Thursday, June 9, 2011

Wandering mind




Something strange happens when I am teaching English classes. I've pretty much got the 


act down my rote now. Introduce the words,  have the kids scream them, have the Chinese teacher 


translate the word, repeat six more times for forty-five minutes five days per week.


As I'm doing my dancing bear routine, my eyes fuzz out and my brains seems to wonder back to my 


earliest memories. Today, teaching the word Spaghetti, I found myself remembering the first time 


I saw the side of my grandmothers house where grass didn't grow.


My grandparents ran a successful business, saved some money, designed a house and had it built. I 


remember the lush green grass stretching from side to side across the house as long as the 


child's soccer pitch. 


One side--just one side--didn't have grass. It was in constant shade between the house, a fence 


and and beneath trees that showered it endlessly with pine needles. I remember the teal plastic 


siding of my grandmothers house above the brown dirt--where there should have been green lush grass--I remember having a hard time wrapping my mind around the dycotomy. My grandmother with the vaccumed floors, 


Christmas tree with evenly spaced white lights, large front door, and on the side, just outside 


the reach of the lush green grass the brown dirt.

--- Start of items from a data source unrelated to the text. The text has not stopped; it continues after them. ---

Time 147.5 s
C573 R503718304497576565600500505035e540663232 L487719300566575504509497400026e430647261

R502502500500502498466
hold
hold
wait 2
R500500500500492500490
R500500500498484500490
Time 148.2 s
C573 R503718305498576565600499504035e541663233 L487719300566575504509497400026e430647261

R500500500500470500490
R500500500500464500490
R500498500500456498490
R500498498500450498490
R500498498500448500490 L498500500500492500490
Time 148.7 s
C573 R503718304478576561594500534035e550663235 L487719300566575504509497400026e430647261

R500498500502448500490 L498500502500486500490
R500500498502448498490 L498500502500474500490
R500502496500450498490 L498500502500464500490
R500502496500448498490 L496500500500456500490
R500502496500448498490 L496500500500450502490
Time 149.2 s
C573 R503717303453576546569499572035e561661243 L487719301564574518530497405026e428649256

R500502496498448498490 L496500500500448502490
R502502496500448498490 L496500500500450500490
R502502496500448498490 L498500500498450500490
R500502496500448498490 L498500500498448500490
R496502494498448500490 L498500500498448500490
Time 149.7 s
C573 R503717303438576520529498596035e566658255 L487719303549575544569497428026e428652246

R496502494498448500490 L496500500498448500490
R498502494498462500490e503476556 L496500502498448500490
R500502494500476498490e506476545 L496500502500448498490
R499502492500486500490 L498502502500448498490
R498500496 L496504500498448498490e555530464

I remember before I could write, my friend and I decided the woodshed would be our club. I 


dictated to him "No parents and no big animals. We mean BIG animals." No big animals were allowed 


because the roof of the cramped woodshed was pierced through with the nails that had the shingles 


on. The simpler time of sweat pants and wind breakers. Asking my parents to read things for me, 


because I couldn't. When the outlines and limits of my world hadn't been defined yet and 


anything--anything--seemed possible.


But that neglected dirt side of my grandmother's house, where even she didn't care whether or not 


 the grass grew. Like a different place, a different time, floating up and acorss my fuzzed out 


eyes as Chinese children yell "Spaghetti".